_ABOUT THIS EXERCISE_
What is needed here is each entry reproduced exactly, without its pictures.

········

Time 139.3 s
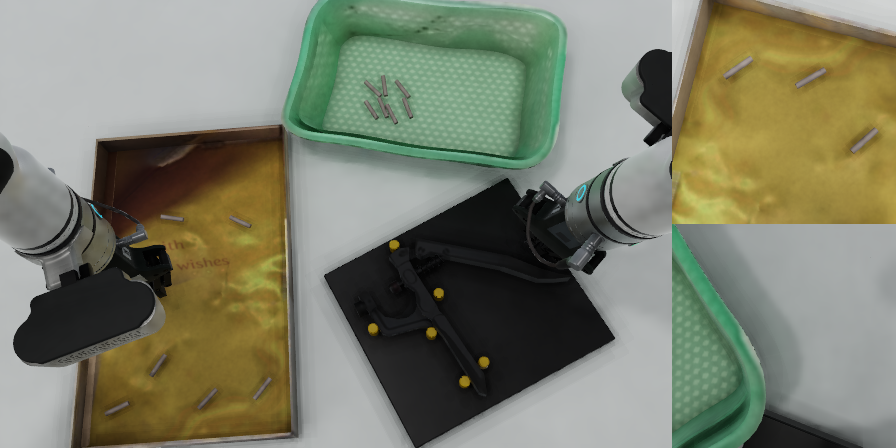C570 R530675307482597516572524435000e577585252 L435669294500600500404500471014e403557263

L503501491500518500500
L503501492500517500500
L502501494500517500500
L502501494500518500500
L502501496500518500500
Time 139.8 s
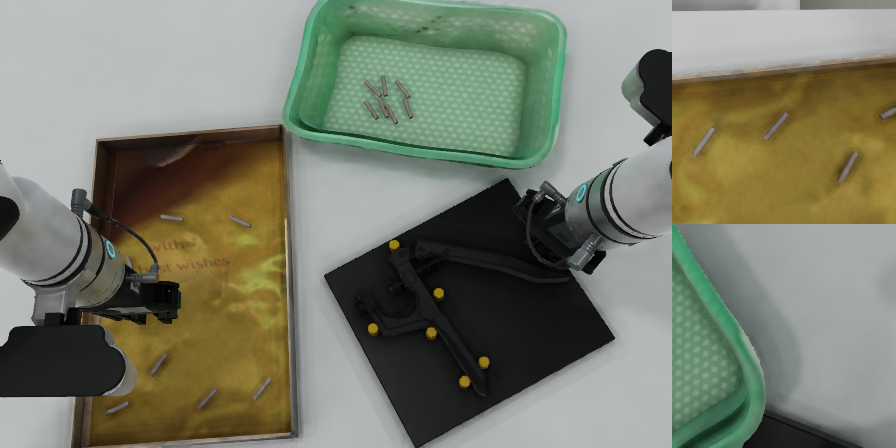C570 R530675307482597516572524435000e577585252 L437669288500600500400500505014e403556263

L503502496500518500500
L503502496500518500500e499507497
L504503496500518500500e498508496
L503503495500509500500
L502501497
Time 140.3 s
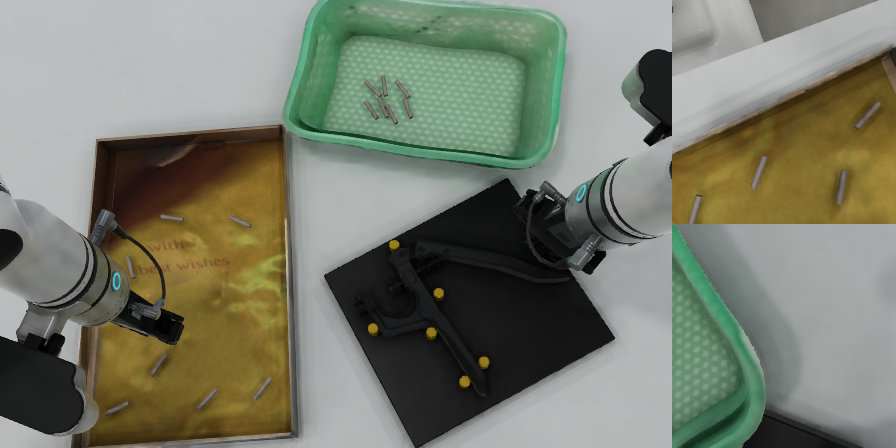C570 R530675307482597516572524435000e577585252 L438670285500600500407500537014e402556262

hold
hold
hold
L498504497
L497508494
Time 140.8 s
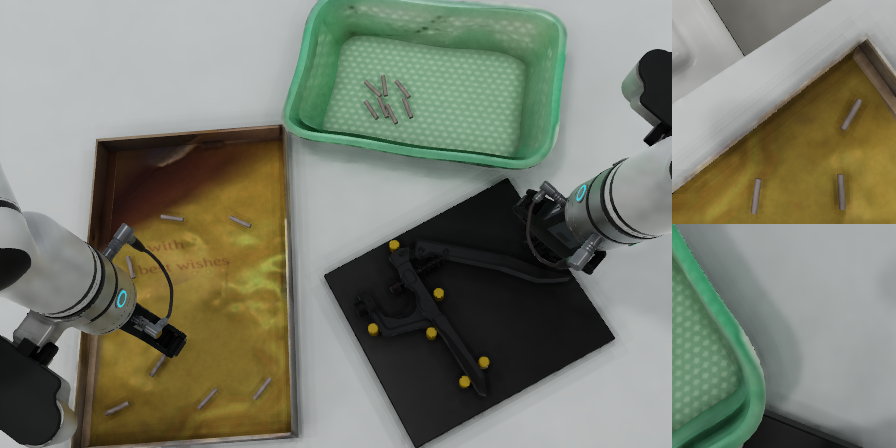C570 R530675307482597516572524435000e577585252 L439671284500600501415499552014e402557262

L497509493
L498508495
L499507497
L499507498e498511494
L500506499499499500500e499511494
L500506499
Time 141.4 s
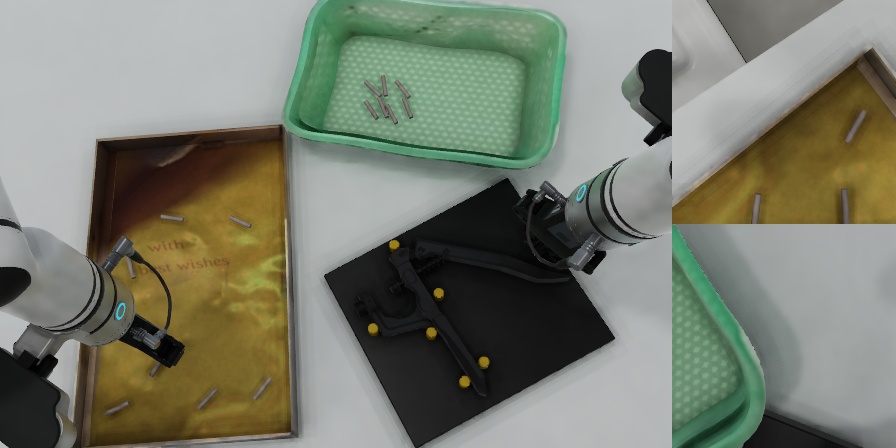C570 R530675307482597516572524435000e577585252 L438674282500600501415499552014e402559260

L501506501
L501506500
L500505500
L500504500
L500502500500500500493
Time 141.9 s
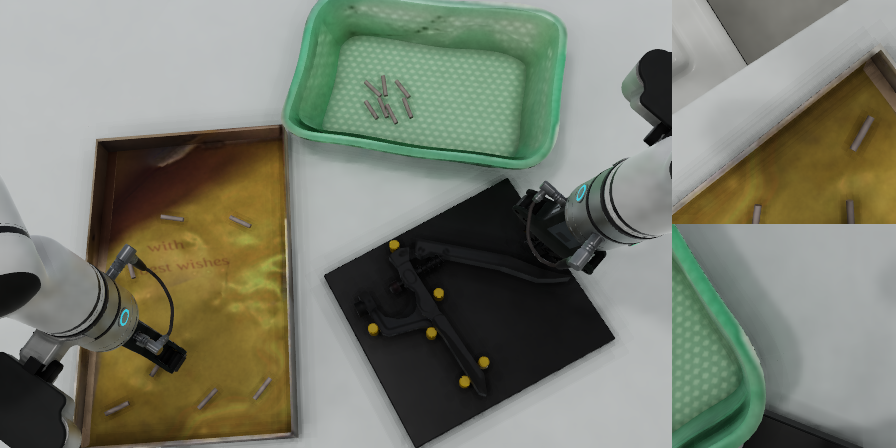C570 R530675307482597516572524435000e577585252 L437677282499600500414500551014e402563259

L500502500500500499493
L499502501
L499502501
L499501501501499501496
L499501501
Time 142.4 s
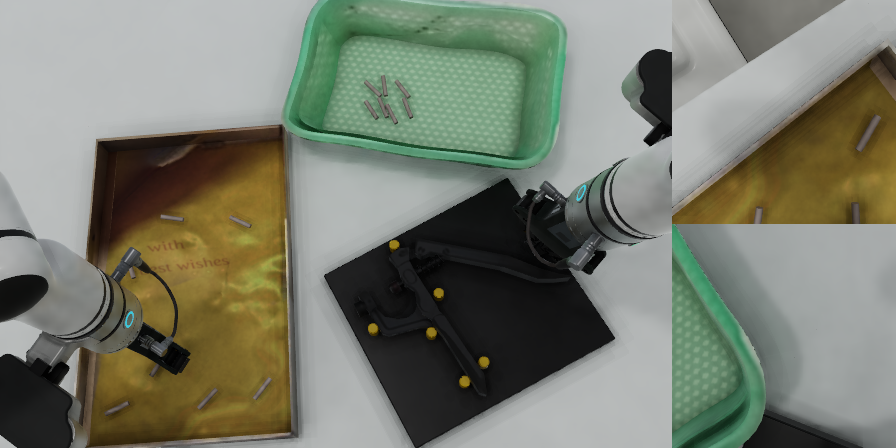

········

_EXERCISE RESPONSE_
Time 139.3 s
C570 R530675307482597516572524435000e577585252 L435669294500600500404500471014e403557263

L503501491500518500500
L503501492500517500500
L502501494500517500500
L502501494500518500500
L502501496500518500500
Time 139.8 s
C570 R530675307482597516572524435000e577585252 L437669288500600500400500505014e403556263

L503502496500518500500
L503502496500518500500e499507497
L504503496500518500500e498508496
L503503495500509500500
L502501497
Time 140.3 s
C570 R530675307482597516572524435000e577585252 L438670285500600500407500537014e402556262

hold
hold
hold
L498504497
L497508494
Time 140.8 s
C570 R530675307482597516572524435000e577585252 L439671284500600501415499552014e402557262

L497509493
L498508495
L499507497
L499507498e498511494
L500506499499499500500e499511494
L500506499
Time 141.4 s
C570 R530675307482597516572524435000e577585252 L438674282500600501415499552014e402559260

L501506501
L501506500
L500505500
L500504500
L500502500500500500493
Time 141.9 s
C570 R530675307482597516572524435000e577585252 L437677282499600500414500551014e402563259

L500502500500500499493
L499502501
L499502501
L499501501501499501496
L499501501
Time 142.4 s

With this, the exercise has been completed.